3
Literacy or Literacies in Rome?
Greg Woolf
A great deal is now agreed about Roman uses of writing. It is certain that
relatively few individuals possessed that broad set of skills in creating and
using texts that today we term full literacy. It is also clear that a far greater
proportion of the population of the Roman empire could make use of texts
than was the case in most ancient societies.^1 That the Roman world was
once awash with documents is also clear, even if hardly any have survived.
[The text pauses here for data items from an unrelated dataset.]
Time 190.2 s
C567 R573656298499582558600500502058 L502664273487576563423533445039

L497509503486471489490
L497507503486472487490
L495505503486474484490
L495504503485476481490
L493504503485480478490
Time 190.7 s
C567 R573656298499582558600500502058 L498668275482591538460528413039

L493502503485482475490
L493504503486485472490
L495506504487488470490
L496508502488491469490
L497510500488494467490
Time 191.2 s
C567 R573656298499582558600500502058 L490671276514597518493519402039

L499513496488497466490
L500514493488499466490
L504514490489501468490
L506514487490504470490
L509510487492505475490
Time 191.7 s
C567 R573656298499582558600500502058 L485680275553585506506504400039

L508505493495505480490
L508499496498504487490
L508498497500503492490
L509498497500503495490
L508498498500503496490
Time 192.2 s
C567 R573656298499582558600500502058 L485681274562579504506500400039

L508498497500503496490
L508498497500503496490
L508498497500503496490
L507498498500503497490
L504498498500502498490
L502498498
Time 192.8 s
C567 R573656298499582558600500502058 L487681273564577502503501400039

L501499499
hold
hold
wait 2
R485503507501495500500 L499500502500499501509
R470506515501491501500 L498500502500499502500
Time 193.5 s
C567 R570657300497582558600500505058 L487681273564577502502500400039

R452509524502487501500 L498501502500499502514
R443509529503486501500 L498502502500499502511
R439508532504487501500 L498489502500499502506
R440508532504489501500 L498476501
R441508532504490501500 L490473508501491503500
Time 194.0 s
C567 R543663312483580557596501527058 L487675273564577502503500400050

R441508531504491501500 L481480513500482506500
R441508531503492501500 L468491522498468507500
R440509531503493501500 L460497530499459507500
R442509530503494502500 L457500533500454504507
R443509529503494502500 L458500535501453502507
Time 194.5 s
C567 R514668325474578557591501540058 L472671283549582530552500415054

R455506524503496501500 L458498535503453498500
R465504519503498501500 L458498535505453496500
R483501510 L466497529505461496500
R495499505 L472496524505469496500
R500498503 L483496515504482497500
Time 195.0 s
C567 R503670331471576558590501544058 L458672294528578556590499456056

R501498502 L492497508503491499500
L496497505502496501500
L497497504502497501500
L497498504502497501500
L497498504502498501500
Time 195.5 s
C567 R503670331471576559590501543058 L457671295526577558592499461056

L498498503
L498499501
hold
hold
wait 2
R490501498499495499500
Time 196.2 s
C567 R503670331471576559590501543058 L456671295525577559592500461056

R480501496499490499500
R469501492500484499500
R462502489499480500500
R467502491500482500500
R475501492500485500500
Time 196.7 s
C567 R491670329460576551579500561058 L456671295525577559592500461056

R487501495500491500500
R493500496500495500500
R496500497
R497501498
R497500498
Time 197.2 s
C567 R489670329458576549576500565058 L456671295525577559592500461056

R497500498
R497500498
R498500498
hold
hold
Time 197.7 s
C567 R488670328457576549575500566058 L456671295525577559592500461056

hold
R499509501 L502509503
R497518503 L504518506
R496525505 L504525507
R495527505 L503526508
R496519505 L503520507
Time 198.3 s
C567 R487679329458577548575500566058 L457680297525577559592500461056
Papyri from interior Egypt and other arid areas of the Roman Near East;
waterlogged writing tablets from Vindolanda and other military sites; ritual
inscriptions on stone and on lead from all over the empire; the vast number
of brick stamps, potters’ marks, and other epigraphy oninstrumentum
domesticum; graffiti onostrakaand standing structures: all substantiate the
impression given by a mass of literary and legal sources, and by the abundant
textual relics of the Vesuvian cities. Writing was in widespread use through-
out the empire. Texts were produced, stored, and referred to in vast num-
bers. The precious remains of genuine documents—contracts, wills,
vadimonia, and the like—together with monumental epigraphy, show that
writing was also accorded a certain authority per se, not unlike the authority
that written documents possess in our own societies.^2 We can go further.
Writing articulated the complex economic and administrative systems on
which the empire, its cities, and their inhabitants depended. The Roman
empire, and its societies, could not have functioned without it.
My aim in this chapter is to ask some questions about how this
situation came about. I want in particular to raise questions about how
different uses of writing were related to each other in the Roman world.
Should we envisage a range of literacies—literary, commercial, religious,
military, and so on—differentiated by the social location of those who
- Harris 1989 firmly established the limitations of literacy. The studies gathered in
Humphrey 1991 and Bowman and Woolf 1994 (largely in response to Harris) did not
challenge this central contention. For other ancient literacies see the studies gathered in
Schousboe and Larsen 1989 and Gledhill, Bender, and Larsen 1988. - Meyer 2004 for a recent exploration of this.